Now, uploading the palette and texture. I utilised something called DMA chains. Instead of transferring one big block of memory, starting from MADR and ending at MADR + QWC, our DMAC can be smart and do some heavy lifting for us.
I’ve simplified this code as best as I could.
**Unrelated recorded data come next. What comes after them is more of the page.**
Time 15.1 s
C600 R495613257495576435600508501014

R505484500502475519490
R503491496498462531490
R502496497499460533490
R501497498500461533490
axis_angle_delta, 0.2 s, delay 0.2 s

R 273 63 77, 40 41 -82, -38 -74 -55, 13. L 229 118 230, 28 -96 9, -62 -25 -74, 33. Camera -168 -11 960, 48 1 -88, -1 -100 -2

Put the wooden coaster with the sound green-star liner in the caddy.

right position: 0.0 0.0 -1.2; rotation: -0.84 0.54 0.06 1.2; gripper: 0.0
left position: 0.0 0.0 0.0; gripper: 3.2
If it looks intimidating, you’d be right, it is.
// Tell the DMAC to send the next 7 QW in this packet to the VIF
DMATAG_CNT(q, 7, 0, 0, 0);
// Tell the VIF to send the next 8 QW to the GIF
PACK_VIFTAG(q, VIF_CMD_NOP, VIF_CMD_NOP, VIF_CMD_NOP, (VIF_CMD_DIRECT << 24) | 8);
// Tell the GIF that we will be 'blit'ing a texture
GIF_SET_TAG(4, 0, 0, 0, GIF_FLG_PACKED, 1)
GS_SET_BITBLTBUF(0, 0, 0, g_clutptr >> 6, 1, GS_PSM_16)
GS_SET_TRXPOS(0, 0, 0, 0, 0)
GS_SET_TRXREG(16, 1)
// As soon as we set TRXDIR, the GIF treats the incoming data as a texture
GS_SET_TRXDIR(0)
// Tell the GIF that the next 2 QW will be in IMAGE format
GIF_SET_TAG(2, 0, 0, 0, GIF_FLG_IMAGE, 0)
// This is where things get interesting
// Instead of copying the data at flame_clut into this packet (which can be expensive in memory and execution time the larger your data is)
// The DMAC engine will start copying data (2 qw) from starting from flame_clut
// It's REFerencing to flame_clut
DMATAG_REF(q, 2, (uiptr)flame_clut, 0, 0, 0);
// I've excluded uploading the texture in this sample. It is essentially the same exact thing.
To rephrase; if your texture is a huge amount of QW, you can simply reference it instead of copying it all into your dma packet.
In another effort in explaining the DMAC chain, here is a diagram of what is hapening above.
Numbered is the data that gets sent to the GIF.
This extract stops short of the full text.